How to Get Rid of Bloating Fast: 10 Proven Tricks That Work

How to get rid of bloating fast naturally

Your stomach feels like a balloon. Your jeans are cutting into your waist. You’re somewhere between uncomfortable and miserable, and you’d give anything to feel normal again in the next hour. If you’re wondering how to get rid of bloating fast, the good news is that there are real, science-backed things you can do right now.

Most bloating goes away on its own within a few hours. The better news: some of these methods are surprisingly effective, and others are so simple you’ll wonder why nobody told you sooner.

Just as importantly, there’s a lot of stuff that doesn’t work — and some that can actually make things worse. We’ll cover both.

(If you want to know what caused the bloating in the first place, we wrote a whole article on that: What Causes Bloating? 10 Reasons Most Articles Miss. This one is about what to do once you’re already there.)

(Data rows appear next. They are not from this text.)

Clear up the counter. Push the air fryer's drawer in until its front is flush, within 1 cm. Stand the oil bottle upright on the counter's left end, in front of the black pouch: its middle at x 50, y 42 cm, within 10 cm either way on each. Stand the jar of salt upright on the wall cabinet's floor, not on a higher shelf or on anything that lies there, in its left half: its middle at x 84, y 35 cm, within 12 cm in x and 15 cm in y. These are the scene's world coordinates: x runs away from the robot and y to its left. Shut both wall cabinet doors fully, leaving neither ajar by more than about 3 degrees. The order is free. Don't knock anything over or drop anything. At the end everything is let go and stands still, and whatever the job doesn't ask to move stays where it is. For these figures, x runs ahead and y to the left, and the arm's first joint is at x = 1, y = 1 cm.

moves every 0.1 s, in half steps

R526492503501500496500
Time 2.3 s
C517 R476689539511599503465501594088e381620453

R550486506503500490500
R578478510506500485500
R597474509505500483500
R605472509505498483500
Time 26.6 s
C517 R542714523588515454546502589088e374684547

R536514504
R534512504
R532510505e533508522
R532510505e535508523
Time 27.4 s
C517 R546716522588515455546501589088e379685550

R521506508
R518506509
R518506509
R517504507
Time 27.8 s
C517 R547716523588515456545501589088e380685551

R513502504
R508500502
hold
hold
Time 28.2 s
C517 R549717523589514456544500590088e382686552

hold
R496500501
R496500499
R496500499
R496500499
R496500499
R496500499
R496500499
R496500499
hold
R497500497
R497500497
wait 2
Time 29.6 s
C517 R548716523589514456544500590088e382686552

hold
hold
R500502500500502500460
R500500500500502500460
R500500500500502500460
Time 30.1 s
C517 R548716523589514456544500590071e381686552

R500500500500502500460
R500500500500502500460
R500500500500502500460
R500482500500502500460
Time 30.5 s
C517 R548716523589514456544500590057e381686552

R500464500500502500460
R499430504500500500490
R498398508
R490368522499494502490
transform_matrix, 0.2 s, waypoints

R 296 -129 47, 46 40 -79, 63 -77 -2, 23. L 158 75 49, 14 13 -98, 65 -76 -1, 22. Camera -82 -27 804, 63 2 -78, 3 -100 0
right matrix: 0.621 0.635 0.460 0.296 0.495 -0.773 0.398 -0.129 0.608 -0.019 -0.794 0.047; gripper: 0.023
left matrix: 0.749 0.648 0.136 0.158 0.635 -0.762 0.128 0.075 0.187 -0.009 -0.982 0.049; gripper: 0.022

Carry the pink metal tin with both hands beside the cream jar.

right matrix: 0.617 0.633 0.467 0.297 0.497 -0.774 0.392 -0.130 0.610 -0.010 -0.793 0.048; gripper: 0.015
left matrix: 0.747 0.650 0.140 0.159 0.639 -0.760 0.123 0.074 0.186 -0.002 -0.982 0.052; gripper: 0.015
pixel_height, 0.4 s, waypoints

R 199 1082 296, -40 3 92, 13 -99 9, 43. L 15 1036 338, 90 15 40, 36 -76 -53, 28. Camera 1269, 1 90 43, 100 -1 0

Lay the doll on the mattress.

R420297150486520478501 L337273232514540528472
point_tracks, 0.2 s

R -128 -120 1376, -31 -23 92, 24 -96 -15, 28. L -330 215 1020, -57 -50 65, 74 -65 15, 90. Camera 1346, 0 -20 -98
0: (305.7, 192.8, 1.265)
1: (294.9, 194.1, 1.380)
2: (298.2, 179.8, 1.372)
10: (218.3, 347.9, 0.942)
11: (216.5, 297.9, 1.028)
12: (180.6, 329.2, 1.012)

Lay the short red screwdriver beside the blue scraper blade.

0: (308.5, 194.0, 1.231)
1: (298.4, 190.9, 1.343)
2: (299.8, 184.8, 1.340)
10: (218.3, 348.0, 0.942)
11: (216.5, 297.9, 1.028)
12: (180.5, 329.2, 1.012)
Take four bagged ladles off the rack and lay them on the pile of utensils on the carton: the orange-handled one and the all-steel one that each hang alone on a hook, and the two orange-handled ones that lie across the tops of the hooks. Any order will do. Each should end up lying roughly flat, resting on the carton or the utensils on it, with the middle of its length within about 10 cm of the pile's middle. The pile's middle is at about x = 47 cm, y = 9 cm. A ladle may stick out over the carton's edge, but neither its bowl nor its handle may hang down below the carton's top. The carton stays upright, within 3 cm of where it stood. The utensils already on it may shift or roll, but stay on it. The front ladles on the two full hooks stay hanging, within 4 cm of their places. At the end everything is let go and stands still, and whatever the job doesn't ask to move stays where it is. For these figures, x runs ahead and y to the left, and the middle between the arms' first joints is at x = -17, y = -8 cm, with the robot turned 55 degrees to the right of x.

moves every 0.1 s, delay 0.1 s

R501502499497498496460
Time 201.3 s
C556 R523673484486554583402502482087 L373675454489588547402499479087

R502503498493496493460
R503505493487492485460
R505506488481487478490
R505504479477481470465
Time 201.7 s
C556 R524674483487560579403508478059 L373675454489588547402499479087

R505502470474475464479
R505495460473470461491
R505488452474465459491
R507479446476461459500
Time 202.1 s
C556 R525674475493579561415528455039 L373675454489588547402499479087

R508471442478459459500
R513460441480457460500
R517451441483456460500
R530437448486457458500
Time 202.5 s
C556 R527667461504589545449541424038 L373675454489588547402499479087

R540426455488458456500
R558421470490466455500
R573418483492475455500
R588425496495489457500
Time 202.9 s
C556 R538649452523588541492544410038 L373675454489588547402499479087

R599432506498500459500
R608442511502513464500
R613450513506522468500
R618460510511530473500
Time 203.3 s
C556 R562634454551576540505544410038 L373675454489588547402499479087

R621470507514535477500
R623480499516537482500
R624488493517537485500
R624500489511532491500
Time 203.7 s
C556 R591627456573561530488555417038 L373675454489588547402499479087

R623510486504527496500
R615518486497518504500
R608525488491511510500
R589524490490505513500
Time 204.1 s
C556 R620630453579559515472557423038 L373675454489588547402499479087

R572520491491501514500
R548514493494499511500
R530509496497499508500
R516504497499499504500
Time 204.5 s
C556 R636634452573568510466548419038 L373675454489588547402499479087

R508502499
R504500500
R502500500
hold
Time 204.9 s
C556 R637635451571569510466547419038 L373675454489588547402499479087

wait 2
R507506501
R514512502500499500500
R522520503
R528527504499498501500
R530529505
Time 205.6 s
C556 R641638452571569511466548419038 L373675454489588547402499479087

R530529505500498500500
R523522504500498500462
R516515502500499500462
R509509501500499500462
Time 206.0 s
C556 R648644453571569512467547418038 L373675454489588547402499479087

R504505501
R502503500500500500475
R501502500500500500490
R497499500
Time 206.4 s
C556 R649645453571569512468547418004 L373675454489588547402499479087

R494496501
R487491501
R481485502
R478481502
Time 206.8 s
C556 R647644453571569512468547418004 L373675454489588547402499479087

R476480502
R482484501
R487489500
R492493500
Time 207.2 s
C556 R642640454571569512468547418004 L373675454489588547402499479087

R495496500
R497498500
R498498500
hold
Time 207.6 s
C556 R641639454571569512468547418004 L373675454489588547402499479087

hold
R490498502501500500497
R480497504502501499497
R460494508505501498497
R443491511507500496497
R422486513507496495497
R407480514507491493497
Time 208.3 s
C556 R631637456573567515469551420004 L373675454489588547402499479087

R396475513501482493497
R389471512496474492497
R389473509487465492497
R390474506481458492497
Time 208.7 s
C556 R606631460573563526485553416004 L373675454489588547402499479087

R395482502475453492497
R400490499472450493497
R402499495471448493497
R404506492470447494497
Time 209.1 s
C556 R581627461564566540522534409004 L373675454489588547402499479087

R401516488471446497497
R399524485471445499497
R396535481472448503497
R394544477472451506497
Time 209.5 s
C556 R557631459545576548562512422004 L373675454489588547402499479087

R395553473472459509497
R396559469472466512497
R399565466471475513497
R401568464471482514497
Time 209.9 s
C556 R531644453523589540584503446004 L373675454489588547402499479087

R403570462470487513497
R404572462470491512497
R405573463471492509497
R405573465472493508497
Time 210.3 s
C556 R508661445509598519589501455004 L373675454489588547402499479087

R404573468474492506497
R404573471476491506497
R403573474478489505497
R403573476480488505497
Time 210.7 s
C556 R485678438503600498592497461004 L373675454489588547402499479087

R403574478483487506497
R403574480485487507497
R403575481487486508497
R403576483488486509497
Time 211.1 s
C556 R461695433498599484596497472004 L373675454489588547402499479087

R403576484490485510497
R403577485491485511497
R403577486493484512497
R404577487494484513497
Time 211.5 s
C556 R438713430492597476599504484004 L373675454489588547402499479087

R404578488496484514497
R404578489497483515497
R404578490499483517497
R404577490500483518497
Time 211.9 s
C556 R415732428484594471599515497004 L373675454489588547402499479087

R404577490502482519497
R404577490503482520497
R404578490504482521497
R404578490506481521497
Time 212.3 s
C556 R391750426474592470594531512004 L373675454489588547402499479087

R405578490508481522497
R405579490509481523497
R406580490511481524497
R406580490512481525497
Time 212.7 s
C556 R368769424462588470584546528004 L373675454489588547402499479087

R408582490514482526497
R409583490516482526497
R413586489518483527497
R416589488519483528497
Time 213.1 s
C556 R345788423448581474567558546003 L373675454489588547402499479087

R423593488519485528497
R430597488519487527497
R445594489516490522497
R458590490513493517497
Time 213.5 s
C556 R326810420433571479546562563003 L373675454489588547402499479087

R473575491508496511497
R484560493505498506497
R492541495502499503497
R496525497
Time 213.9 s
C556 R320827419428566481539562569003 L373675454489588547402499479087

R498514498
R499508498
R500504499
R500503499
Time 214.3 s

1. Walk it off (this is the #1 thing)

If you only do one thing on this list, do this. Walking after a meal is the single most effective way to reduce bloating in the moment — and that’s not just an old wives’ tale. UCLA Health put it bluntly: a 10-minute walk or 1,000 steps after eating “reduces gas and bloating better than medication.”

Why does it work? Walking activates the muscles in your belly, hips, and legs, which physically helps push gas through your digestive tract. It also stimulates peristalsis — the wave-like motion that moves food and waste through your gut. When you sit still after eating, gas just sits there. When you walk, it moves.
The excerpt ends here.